Нада резко обернулась, и свет фонаря ослепил Сарваша.
— Совсем обалдел? — тут же возмутилась она. — Зачем подкрадываешься?
— А вы зачем нарушили мой покой в этой скромной обители? — насмешливо спросил он.
На шутку она реагировать не стала, но неожиданно спросила.
— Ты Сарваш? Так тебя зовут?
— Да, Ицхак Сарваш. — ничего не понимая, подтвердил он. — Так вы знаете моё имя?
— Конечно, знаю. За тебя я получила пулю в голову от этого красноглазового амбала.
— Полковника Кристиана? — удивился Сарваш. — Но почему?
— За то, что ночью курила возле барака, так он мне сказал. И не заговаривай мне зубы. Ты попал в такую паскудную ситуацию, что даже я не знаю что делать. И не вздумай здесь кого-нибудь загрызть, упырюка…
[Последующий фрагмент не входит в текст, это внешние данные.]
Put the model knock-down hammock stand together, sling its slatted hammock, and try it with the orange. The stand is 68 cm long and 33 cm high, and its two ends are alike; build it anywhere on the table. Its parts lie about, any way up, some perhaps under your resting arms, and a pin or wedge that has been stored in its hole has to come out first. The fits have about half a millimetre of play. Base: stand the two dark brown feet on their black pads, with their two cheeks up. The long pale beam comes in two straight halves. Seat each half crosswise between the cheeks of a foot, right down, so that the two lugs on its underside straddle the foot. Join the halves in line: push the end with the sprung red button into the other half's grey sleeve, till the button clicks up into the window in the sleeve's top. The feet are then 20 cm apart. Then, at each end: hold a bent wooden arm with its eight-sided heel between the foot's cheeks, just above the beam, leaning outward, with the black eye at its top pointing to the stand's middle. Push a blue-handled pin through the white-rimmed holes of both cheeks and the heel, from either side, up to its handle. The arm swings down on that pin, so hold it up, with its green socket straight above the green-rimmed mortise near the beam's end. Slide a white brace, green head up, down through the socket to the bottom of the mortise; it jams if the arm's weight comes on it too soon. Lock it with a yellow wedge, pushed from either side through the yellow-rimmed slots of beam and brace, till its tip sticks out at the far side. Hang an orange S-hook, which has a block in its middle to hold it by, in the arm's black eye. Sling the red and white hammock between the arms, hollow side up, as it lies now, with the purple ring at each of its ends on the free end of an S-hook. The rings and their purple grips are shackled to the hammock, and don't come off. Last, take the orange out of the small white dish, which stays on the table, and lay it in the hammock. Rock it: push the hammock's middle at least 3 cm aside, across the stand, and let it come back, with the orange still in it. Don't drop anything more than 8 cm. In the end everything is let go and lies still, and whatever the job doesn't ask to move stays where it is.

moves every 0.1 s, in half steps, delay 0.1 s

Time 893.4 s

— Я такого никогда не делаю.
— Вот и не делай, — серьезно произнесла она, — потому что я не знаю, что с тобой делать. Халиду запретили тебя выпускать, а сколько будут ещё держать, я не знаю. Ты давно пил кровь? Когда тебе надо снова?
— Я потерплю.
— Чтобы потом кинуться на кого-нибудь? И не думай, я не позволю.
— Какое-то у вас странное представление о кровопийстве, — только и сказал он. — Сколько вам лет?
— А тебе не всё равно?
— Нет, не всё равно. Ещё мне жутко интересно, как звучит ваше настоящее имя.
— Ты что-то не о том думаешь, Сарваш, тебе не кажется?
— Рядом с вами я думаю только о вас.
На её лице отразилось смесь удивления и раздражения. Видимо не зная, что сказать в ответ, она опустилась на кровать и матрас жалобно скрипнул. Фонарь безвольно повис у неё в руках, освещая пол.